Part 2: What is Entropy and Why Does It Matter?

Entropy, in information theory, measures uncertainty. The more uncertain we are, the higher the entropy. For a coin flip (a binary outcome), the entropy is defined as:

\[H(p) = -p \log_2p - (1-p)\log_2(1-p)\]

This function reaches its maximum value when \(p=0.5\). That means: if we want to represent maximum ignorance, we should choose \(p=0.5\), because that leads to the most uncertain, or least committed, probability distribution.

Think of it this way: Assigning \(0.5\) means “I know nothing, I treat heads and tails as equally likely.“ and assigning \(0\) or \(1\) means: “I am absolutely certain the coin will land one way.“. Entropy gives us a principled way of ignorance. So far so good. But what happens when we actually start flipping the coin?

Part 3: Evidence Enters

Let us say, we flip the coin \(10\) times, and see \(6\) heads and \(4\) tails. Should we change our belief? Our initial belief \((0.5)\) came from ignorane. Now we have data, And data should change beliefs. This is where maximum likelihood estimate (MLE) comes in. The idea of MLE is simple: Choose the probability that makes the observed data most likely.

For a coin, we model the number of heads using a binomial distribution*.* The likelihood of seeing \(6\) heads in \(10\) flips, assuming the true probability of heads is \(p\) is:

\[L(p) = \binom{10}{6} \cdot p^6 \cdot (1-p)^4\]

To find the best value of \(p\), we maximize this function. The value of \(p\) that makes this expression largest is:

\[\hat{p} = \frac{6}{10} = 0.6\]

This is the maximum likelihood estimate: the value of \(p\) that best explains the data.

A Physical Analogy: Wobbly Coin

Suppose this coin is slightly uneven by being little heavier on one side. If you had no idea about this defect, you would start with \(0.5\). But after flipping it several times, you notice it lands on heads more often. You begin to suspect it is biased. That is what MLE is doing: it says, “Forget assumption and look at what is actually happening“.

So now we have a tension:

Entropy says: \(0.5\) is the most unbiased guess when you know nothing.
Likelihood says: \(0.6\) best explains what you have seen.

What should you believe?

Part 4: Philosophical Fork

This is where philosophy steps in. There are two major camps in statistics, each with its own answer.

The Frequentist View

Frequentists say that probability is about frequency in the long run. So, they treat the true value of \(p\) as fixed but unknown. Our job is to estimate it. In this view, the maximum likelihood estimate is the best estimate after seeing the observations.
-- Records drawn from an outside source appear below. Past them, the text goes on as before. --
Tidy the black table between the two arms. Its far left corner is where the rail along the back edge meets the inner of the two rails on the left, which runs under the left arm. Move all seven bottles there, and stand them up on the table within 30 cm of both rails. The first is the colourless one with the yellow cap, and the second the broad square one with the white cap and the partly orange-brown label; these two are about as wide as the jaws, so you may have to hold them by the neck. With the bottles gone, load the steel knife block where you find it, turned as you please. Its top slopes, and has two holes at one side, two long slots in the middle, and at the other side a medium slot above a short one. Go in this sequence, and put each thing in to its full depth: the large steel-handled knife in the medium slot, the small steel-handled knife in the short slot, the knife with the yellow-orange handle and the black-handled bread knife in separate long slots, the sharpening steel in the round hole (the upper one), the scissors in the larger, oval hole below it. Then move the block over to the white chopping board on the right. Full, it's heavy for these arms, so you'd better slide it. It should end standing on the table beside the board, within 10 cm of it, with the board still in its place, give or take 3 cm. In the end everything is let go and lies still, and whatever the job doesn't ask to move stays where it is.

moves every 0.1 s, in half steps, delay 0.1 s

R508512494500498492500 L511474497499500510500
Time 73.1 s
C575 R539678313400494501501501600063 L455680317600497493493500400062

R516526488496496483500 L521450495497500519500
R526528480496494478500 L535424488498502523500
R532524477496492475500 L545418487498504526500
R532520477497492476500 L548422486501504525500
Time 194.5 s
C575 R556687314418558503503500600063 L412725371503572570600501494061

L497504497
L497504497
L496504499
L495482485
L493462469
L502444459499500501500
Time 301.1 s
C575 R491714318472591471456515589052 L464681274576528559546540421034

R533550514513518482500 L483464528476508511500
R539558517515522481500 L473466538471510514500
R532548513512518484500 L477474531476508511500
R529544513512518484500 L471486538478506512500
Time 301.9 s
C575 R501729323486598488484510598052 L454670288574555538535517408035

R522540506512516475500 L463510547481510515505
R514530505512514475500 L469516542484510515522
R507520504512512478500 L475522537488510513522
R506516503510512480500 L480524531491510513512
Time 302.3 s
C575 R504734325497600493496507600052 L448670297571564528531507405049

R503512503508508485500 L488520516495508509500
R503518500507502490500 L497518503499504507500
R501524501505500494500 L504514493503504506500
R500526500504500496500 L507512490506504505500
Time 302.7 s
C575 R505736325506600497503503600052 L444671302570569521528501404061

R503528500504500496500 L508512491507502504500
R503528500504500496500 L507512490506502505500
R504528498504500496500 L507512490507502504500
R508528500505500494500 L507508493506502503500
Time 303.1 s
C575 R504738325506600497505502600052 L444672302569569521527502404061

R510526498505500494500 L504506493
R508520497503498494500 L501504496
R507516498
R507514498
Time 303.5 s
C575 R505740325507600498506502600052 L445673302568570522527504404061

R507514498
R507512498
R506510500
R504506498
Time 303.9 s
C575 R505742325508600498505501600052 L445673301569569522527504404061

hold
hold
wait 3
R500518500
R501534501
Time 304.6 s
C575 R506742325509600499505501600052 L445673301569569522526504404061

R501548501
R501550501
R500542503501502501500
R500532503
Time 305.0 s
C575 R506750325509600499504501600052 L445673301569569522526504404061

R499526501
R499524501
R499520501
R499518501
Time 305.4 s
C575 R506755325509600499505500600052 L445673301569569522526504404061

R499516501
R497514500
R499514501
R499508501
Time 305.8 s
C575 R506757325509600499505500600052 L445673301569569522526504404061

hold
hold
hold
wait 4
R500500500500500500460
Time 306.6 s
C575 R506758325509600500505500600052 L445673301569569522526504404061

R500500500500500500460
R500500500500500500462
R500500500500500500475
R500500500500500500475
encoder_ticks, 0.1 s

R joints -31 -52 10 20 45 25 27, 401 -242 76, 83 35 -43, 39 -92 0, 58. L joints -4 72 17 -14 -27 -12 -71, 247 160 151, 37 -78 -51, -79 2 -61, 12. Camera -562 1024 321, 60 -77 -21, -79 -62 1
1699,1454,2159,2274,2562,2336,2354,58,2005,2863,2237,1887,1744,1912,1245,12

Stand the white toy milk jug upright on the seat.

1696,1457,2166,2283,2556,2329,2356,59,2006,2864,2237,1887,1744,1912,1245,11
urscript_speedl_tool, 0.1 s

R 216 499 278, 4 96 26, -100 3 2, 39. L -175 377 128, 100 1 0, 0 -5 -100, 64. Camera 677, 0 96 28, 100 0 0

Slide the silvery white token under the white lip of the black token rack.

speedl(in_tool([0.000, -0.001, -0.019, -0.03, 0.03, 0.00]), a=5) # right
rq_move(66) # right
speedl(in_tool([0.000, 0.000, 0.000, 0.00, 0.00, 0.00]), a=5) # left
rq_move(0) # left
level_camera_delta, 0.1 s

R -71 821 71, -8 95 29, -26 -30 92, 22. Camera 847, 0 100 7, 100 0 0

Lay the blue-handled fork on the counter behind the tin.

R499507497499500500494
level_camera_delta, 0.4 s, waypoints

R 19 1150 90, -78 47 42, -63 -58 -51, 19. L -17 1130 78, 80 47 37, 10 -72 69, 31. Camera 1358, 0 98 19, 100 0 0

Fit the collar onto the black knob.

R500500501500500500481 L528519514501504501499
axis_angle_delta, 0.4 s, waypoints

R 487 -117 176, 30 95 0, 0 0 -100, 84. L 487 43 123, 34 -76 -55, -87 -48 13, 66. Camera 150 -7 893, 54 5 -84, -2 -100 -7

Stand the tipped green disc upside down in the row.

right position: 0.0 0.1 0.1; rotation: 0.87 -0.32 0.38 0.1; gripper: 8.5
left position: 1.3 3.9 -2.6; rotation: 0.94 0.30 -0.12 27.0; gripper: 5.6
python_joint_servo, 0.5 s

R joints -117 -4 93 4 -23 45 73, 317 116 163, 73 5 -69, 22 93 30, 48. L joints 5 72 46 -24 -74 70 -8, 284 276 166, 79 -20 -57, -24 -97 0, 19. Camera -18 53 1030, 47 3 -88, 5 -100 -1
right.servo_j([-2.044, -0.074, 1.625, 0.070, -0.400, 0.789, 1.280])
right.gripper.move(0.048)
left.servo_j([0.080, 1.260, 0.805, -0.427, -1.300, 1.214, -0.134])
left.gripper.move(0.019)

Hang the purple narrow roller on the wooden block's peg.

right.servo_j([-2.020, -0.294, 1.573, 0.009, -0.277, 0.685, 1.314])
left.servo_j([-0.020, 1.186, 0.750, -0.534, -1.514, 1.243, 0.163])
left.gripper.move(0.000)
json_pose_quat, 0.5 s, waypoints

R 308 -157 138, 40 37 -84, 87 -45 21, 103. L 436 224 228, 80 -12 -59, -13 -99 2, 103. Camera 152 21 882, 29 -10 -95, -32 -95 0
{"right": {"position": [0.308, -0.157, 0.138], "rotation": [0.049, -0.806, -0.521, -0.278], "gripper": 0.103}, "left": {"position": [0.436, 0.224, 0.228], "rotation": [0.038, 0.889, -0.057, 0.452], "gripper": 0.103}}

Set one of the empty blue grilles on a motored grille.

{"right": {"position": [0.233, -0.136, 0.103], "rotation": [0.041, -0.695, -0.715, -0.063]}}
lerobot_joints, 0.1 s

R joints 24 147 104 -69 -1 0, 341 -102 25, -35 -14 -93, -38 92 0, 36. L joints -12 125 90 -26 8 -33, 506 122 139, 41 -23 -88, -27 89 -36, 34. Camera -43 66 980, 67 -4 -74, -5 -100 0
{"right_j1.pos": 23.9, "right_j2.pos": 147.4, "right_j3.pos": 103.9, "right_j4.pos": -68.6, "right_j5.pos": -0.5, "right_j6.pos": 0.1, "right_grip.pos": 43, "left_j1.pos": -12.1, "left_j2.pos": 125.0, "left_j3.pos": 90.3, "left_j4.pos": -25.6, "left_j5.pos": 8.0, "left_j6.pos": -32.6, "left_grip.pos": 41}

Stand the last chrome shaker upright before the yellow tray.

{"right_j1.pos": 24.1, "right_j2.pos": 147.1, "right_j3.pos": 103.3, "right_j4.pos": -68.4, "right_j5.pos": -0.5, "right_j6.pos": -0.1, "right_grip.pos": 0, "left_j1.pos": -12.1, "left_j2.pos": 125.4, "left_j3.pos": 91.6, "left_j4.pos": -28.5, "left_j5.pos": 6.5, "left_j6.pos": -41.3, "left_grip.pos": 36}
If you flip more coins, you will get more accurate estimate. Frequentists don’t assign probabilities to the parameter \(p\) itself, it’s either \(0.6\) or it isn’t.

Pros:

Simple and intuitive.
Great for large data and repeated trials.

Cons:

Does not easily allow prior knowledge
Cannot say things like “there is a \(70\%\) chance that the coin’s bias is between \(0.5\) and \(0.7\).“

The Bayesian View

Bayesians think differently. They say probability is about belief. You can assign probabilities to hypotheses, like “the coin is fair“. Bayesians start with a prior, a distribution over \(p\). Often, they choose a uniform prior (all values of \(p\) are equally likely from \(0\) to \(1\)), which is consistent with the maximum entropy idea. Then they use Bayes’ Rule to update this belief after seeing data.

If we start with a uniform prior and observe \(6\) heads and \(4\) tails, the posterior belief becomes a \(\beta(7, 5)\) distribution.

This posterior has a:

Mean of \(\sim 0.583\)
Mode of \(0.6\)

So now we believe that “The coin’s bias is probably around \(0.58\), but we are uncertain.“

Pros:

Naturally incorporates prior knowledge and updates it.
Gives full distribution, and not just a point estimate.

Cons:

Requires choosing a prior.
Sometimes harder to compute.

Part 5: A Continuum, Not a Conflict

It might seem like Frequentists and Bayesians are always fighting. But they are really emphasizing different parts of the same story.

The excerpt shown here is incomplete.